La vulnerabilidad es tan honda y vinculada a las realidades humanas, sociales y políticas que cada fenómeno natural ordinario es ocasión para nuevos desastres socioambientales. ¿Es porque así lo quiere Dios o porque así nos castiga?
No echemos a Dios la culpa de lo que los seres humanos hemos provocado. En Honduras ha quedado confirmado que los desastres ocurren porque se combinan casi de manera perversa fenómenos naturales con la falta de previsión de los seres humanos, especialmente los que tienen responsabilidades en los gobiernos centrales y en los gobiernos locales. Honduras y Centroamérica somos una región que no está preparada para hacer frente a tormentas, huracanes o terremotos, porque somos una típica sociedad vulnerable, puesto que se encuentra predispuesta física, social, económica y política a sufrir daños o pérdidas en el momento de materializarse un terremoto, un huracán o una tormenta tropical.
No depositemos en Dios lo que es responsabilidad humana. La experiencia nos dice que ningún desastre tras un fenómeno natural está desvinculado de las decisiones políticas y económicas de las sociedades. En el caso de Honduras los desastres forman parte del paisaje de la deteriorada vida de la población, y golpean de frente y casi exclusivamente a los sectores que en asuntos de distribución de los bienes llevan la peor parte.
La vulnerabilidad aumenta mientras aumenta la pobreza, y cuando se hace uso indiscriminado o se manipulan sin control los bienes naturales y el medio ambiente. Nos toca luchar porque se revierta el desequilibrio que se ha dado en la naturaleza y que pone en peligro el planeta entero. Viene muy bien recordar las orientaciones de la Doctrina Social de la Iglesia, la cual nos dice lo siguiente: “Nadie puede disponer arbitrariamente de la tierra y sus recursos, sometiéndola sin reservas a su voluntad, como si ella no tuviese una fisonomía propia y un destino anterior dados por Dios, y que la persona puede desarrollar ciertamente, pero que no debe traicionar”.
En lugar de colaborar con Dios en la obra de la creación, orientamos nuestro quehacer en la destrucción y deterioro del medio ambiente, al final suplantamos a Dios y con ello provocamos la rebelión de la naturaleza, que es justamente lo que observamos y sufrimos en tiempos de inundaciones o de sequías.
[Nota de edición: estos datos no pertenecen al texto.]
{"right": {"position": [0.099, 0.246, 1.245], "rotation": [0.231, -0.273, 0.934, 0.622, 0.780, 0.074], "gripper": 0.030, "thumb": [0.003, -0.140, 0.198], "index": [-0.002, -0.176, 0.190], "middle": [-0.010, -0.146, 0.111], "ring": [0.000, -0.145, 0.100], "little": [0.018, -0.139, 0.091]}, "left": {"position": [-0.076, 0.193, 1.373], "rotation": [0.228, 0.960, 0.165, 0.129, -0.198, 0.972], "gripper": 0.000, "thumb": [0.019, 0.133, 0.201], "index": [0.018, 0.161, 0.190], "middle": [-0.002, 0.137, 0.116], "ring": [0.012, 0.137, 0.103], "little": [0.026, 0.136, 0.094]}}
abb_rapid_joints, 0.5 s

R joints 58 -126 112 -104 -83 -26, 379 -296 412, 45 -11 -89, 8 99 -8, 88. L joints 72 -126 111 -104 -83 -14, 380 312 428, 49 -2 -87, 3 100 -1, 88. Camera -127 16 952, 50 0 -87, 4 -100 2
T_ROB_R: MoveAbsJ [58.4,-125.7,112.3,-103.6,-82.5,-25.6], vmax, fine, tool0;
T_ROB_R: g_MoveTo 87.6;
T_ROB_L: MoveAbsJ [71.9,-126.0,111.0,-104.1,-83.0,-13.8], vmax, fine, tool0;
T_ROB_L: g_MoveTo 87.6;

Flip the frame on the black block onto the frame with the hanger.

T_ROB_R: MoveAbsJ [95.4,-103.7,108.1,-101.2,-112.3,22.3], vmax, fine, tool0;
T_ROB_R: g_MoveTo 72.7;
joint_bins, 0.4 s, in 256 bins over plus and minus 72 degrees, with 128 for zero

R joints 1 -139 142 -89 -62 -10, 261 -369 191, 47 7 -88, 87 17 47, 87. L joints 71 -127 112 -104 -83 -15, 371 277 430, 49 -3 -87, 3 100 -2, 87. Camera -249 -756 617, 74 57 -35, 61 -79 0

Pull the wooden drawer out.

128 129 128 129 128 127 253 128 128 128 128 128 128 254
La naturaleza se rebela en contra de la acción destructora de nosotros como seres humanos.
El desafío que debía unirnos a todos los sectores de la sociedad es la de reconstruir nuestro hogar común, ese ambiente, ese pedazo de planeta que nos toca cuidar. Concluimos con un rotundo Sí a un sistema que rehaga las relaciones entre los seres humanos, el ambiente y la naturaleza, que respetemos los derechos de la madre tierra así como hemos de respetar los derechos humanos. La tierra es nuestra casa común, y hemos de colaborar para que esta casa obra creadora de Dios sea sacramento de la presencia amorosa del Dios que nos regala la Vida.
El tiempo actual es oportuno para defender el medioambiente y los bienes naturales, tiempo para que la población asuma para su defensa y de aunar esfuerzos públicos y privados para evitar y reducir los desastres. En esta tarea ningún esfuerzo está demás, por mínimo que éste sea.
El camino lo van trazando muchas comunidades en distintas zonas del país. La lucha por el medio ambiente es un formidable signo de nuestros tiempos, y se abre como oportunidad para redefinir nuestra fe en Dios, la misión de la Iglesia y la identidad del movimiento social y popular, en el marco de la lucha mayor de construir un modelo social, ambiental, político y económico que desarrolle las capacidades humanas y ambientales para que los fenómenos naturales en lugar de ser una amenaza y sinónimo de desastres sean oportunidades para crecer en solidaridad e identidad como pueblos. Y así descubrir que cuando cuidamos la naturaleza, disminuyen los desastres y emerge el brillo de la Gloria de Dios.